Image Aesthetic Reasoning via HCM-GRPO: Empowering Compact Model for Superior Performance
Zhiyuan Hu, Zheng Sun, Yi Wei, Long Yu

TL;DR
This paper introduces a new dataset and a novel training method, HCM-GRPO, to significantly improve image aesthetic reasoning in multimodal large language models, outperforming existing models with fewer resources.
Contribution
The paper presents a comprehensive image screening dataset and a novel HCM-GRPO training framework that enhances image aesthetic reasoning in multimodal models.
Findings
HCM-GRPO outperforms original GRPO in aesthetic reasoning.
State-of-the-art models perform no better than random guessing on this task.
Our approach surpasses larger models with fewer resources.
Abstract
The performance of image generation has been significantly improved in recent years. However, the study of image screening is rare and its performance with Multimodal Large Language Models (MLLMs) is unsatisfactory due to the lack of data and the weak image aesthetic reasoning ability in MLLMs. In this work, we propose a complete solution to address these problems in terms of data and methodology.

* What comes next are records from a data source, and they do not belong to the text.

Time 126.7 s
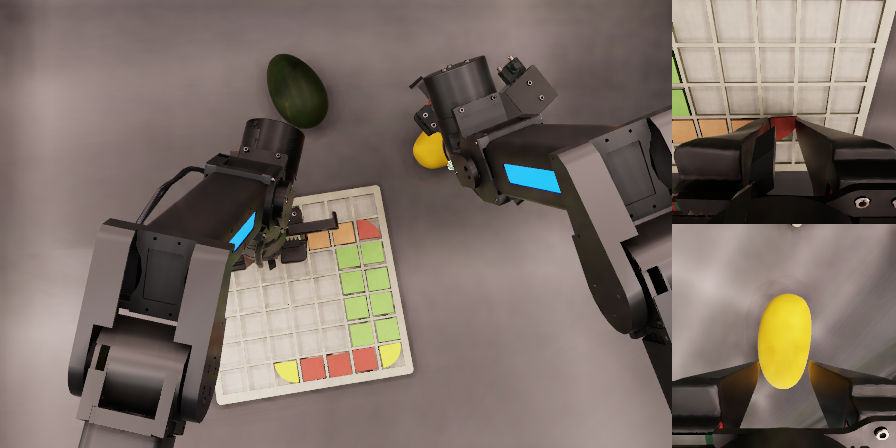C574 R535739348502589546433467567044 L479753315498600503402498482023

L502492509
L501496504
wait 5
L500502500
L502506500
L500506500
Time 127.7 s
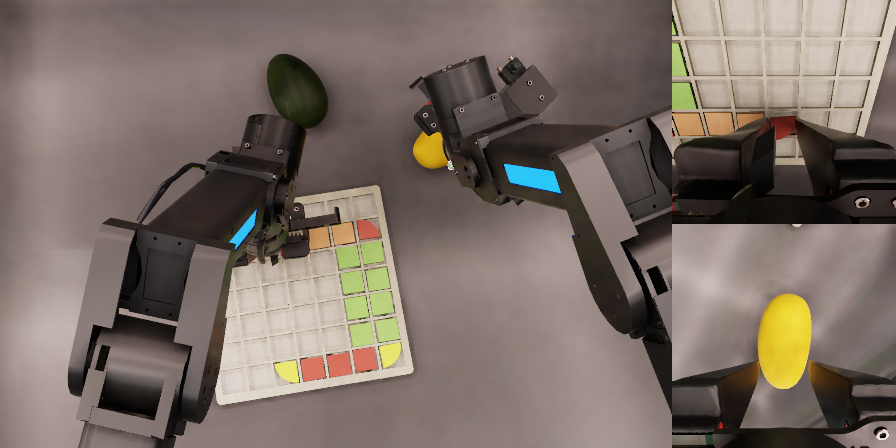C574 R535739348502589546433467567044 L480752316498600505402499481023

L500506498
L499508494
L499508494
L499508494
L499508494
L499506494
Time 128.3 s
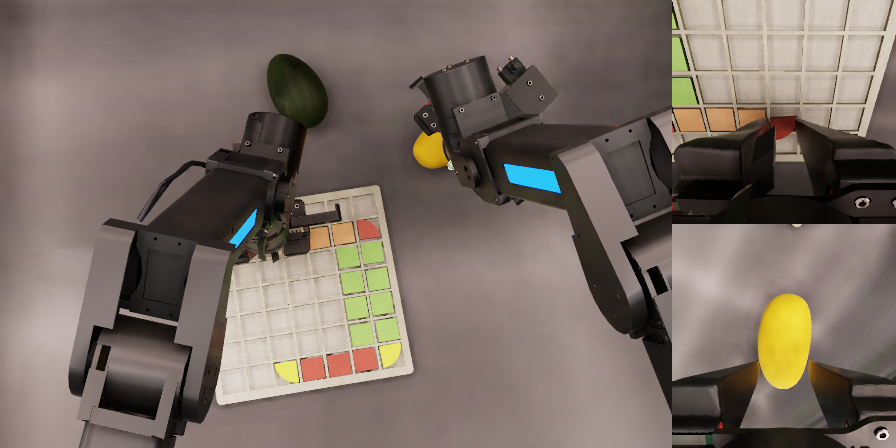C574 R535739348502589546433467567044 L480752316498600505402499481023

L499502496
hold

For data, we collect a comprehensive image screening dataset with over 128k samples, about 640k images. Each sample consists of an original image, four generated images. The dataset evaluates the image aesthetic reasoning ability under four aspects: appearance deformation, physical shadow, placement layout, and extension rationality. Regarding data annotation, we investigate multiple approaches, including purely manual, fully automated, and answer-driven annotations, to acquire high-quality…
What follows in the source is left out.